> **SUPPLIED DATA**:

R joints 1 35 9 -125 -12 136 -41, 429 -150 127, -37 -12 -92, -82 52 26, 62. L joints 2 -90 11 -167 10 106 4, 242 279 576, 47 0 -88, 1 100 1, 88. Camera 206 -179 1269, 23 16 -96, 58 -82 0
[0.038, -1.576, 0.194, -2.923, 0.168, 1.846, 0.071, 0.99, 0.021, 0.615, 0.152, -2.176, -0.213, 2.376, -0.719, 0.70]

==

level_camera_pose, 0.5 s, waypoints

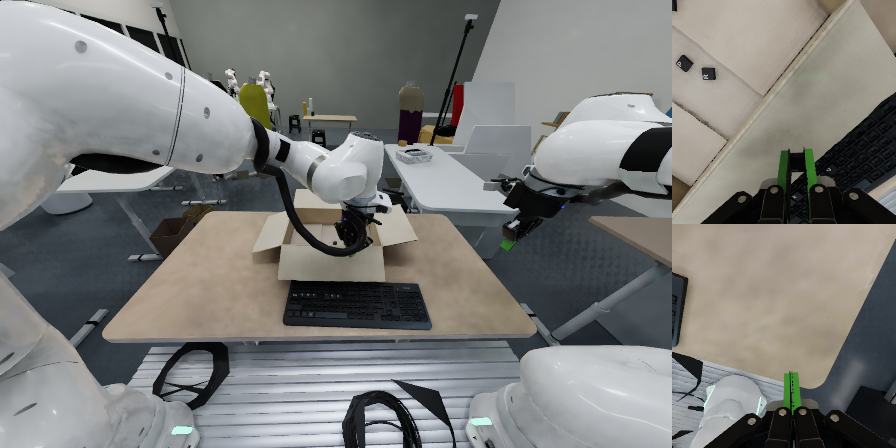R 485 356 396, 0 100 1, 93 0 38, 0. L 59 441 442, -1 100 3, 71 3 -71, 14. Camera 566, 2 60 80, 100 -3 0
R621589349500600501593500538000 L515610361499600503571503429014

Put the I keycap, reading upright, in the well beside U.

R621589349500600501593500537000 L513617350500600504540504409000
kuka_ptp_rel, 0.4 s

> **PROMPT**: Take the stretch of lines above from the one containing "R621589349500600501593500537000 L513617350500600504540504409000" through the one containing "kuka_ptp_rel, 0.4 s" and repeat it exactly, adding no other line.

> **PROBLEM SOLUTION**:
R621589349500600501593500537000 L513617350500600504540504409000
kuka_ptp_rel, 0.4 s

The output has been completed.